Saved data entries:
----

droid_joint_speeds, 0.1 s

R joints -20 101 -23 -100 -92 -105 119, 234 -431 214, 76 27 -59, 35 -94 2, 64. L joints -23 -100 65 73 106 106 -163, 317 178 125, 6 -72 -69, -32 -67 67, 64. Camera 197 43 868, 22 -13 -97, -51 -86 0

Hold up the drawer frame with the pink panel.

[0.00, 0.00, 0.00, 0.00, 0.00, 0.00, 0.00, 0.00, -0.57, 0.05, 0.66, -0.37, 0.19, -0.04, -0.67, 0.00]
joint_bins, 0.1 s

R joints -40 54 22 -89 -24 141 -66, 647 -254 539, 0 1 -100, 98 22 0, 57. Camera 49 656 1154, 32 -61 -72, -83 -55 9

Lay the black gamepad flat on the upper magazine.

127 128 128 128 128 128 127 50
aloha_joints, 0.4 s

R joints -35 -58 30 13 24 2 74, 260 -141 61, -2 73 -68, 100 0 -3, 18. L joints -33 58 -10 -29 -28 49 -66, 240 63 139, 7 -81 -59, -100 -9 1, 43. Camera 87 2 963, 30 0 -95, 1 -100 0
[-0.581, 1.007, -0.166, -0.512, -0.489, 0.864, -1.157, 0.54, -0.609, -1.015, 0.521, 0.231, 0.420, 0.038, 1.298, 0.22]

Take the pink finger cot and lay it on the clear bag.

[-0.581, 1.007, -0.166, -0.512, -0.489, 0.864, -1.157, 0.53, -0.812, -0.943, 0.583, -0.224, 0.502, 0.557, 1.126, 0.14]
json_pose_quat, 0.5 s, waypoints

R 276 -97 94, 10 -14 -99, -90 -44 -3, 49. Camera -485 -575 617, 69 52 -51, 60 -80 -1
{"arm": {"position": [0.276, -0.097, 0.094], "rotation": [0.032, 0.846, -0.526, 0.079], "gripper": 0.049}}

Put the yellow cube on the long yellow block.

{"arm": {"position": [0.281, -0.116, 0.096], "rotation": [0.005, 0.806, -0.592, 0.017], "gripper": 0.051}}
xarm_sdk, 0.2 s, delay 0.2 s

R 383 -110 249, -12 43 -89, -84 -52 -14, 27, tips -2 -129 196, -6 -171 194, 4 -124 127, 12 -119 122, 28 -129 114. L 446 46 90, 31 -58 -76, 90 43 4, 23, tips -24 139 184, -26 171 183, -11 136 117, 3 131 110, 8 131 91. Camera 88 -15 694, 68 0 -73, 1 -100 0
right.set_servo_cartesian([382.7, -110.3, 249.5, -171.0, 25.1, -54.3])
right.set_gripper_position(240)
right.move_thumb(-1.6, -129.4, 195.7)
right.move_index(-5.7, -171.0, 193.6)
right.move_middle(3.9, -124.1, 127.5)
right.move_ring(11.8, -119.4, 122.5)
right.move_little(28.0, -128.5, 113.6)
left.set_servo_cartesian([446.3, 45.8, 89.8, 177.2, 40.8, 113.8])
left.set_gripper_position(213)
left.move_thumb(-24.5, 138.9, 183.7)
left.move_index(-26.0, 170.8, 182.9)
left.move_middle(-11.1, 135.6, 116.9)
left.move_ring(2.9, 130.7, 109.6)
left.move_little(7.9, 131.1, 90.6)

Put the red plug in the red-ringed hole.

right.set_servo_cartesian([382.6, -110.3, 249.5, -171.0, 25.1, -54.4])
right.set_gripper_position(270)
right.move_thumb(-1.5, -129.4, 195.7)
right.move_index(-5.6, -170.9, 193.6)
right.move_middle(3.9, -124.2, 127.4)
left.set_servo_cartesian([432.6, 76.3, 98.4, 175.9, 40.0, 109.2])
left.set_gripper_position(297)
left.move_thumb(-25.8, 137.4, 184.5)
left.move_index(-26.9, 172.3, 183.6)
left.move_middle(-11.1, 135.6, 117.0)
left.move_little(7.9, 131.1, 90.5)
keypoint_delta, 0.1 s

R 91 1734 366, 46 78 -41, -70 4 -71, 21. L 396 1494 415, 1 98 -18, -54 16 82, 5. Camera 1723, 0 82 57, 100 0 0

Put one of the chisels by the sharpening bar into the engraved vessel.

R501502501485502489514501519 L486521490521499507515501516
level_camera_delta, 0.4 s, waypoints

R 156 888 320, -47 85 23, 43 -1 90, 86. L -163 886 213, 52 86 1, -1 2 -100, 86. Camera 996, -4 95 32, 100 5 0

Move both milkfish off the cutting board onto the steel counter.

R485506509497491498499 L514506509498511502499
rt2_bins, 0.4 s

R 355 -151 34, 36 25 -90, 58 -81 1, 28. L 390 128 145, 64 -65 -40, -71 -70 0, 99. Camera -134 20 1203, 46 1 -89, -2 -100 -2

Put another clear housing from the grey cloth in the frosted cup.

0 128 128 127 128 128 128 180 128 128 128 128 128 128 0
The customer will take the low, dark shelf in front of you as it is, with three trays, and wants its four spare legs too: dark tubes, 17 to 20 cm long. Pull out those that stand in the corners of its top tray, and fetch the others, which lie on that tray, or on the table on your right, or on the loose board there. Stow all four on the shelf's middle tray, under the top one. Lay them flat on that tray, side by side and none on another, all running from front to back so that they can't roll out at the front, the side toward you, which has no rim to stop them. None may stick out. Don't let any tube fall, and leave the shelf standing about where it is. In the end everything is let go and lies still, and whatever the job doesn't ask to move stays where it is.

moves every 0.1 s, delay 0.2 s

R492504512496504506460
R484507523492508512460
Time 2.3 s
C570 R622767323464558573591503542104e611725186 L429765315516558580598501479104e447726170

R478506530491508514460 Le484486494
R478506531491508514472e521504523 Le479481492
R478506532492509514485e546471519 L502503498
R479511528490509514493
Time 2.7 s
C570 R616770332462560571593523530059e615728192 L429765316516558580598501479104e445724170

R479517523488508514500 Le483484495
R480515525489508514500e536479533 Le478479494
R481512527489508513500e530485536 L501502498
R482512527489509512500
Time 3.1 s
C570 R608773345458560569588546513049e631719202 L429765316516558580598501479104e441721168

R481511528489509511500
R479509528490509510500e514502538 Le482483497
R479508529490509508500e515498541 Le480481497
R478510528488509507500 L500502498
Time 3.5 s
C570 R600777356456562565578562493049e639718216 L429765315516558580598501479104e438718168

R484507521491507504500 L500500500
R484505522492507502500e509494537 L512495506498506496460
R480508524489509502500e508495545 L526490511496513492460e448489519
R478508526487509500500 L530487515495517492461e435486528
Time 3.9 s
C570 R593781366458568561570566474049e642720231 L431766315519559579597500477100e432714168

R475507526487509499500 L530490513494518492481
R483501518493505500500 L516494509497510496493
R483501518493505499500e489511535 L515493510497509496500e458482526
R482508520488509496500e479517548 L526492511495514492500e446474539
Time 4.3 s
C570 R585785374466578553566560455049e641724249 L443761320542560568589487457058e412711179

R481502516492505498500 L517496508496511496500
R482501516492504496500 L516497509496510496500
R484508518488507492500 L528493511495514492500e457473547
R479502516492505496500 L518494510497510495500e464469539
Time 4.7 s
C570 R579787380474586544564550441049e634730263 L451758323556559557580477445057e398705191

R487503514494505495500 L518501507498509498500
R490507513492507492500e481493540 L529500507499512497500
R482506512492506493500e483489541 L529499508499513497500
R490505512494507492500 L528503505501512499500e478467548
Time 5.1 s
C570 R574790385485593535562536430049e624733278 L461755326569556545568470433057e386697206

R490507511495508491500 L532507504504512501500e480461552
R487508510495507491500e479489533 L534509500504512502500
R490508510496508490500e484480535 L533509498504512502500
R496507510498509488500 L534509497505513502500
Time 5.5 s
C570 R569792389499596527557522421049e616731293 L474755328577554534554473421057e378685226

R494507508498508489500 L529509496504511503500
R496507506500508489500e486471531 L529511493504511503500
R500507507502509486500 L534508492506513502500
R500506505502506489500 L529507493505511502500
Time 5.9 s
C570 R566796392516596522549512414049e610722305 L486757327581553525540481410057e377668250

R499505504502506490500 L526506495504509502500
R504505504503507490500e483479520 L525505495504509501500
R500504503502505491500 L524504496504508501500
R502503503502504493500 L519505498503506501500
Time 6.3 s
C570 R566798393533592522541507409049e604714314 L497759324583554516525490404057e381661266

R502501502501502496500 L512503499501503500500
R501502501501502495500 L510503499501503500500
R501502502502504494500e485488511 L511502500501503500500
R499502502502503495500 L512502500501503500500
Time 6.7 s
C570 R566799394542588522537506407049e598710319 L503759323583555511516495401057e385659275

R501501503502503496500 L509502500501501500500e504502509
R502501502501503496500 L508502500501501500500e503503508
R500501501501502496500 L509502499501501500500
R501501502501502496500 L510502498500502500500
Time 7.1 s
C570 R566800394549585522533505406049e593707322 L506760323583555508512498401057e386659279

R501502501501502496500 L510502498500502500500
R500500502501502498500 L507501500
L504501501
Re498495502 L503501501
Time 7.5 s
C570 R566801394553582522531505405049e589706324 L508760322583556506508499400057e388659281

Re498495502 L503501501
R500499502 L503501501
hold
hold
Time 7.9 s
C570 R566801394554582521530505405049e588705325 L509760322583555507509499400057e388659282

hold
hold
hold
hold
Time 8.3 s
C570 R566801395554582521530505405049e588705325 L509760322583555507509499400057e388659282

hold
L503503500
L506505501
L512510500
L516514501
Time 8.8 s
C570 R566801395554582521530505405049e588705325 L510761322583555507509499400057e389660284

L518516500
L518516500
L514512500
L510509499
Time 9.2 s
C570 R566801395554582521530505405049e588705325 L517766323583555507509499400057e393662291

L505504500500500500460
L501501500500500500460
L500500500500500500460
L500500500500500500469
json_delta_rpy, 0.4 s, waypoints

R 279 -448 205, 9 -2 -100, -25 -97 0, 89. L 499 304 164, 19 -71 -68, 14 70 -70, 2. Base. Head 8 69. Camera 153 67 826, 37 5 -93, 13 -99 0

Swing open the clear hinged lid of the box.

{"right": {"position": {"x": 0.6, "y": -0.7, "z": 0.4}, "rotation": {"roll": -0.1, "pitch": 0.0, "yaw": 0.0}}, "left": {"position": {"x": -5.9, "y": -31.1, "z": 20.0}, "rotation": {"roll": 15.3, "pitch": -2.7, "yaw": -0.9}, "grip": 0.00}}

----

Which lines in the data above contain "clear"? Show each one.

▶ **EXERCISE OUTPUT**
Take the pink finger cot and lay it on the clear bag.
Put another clear housing from the grey cloth in the frosted cup.
Swing open the clear hinged lid of the box.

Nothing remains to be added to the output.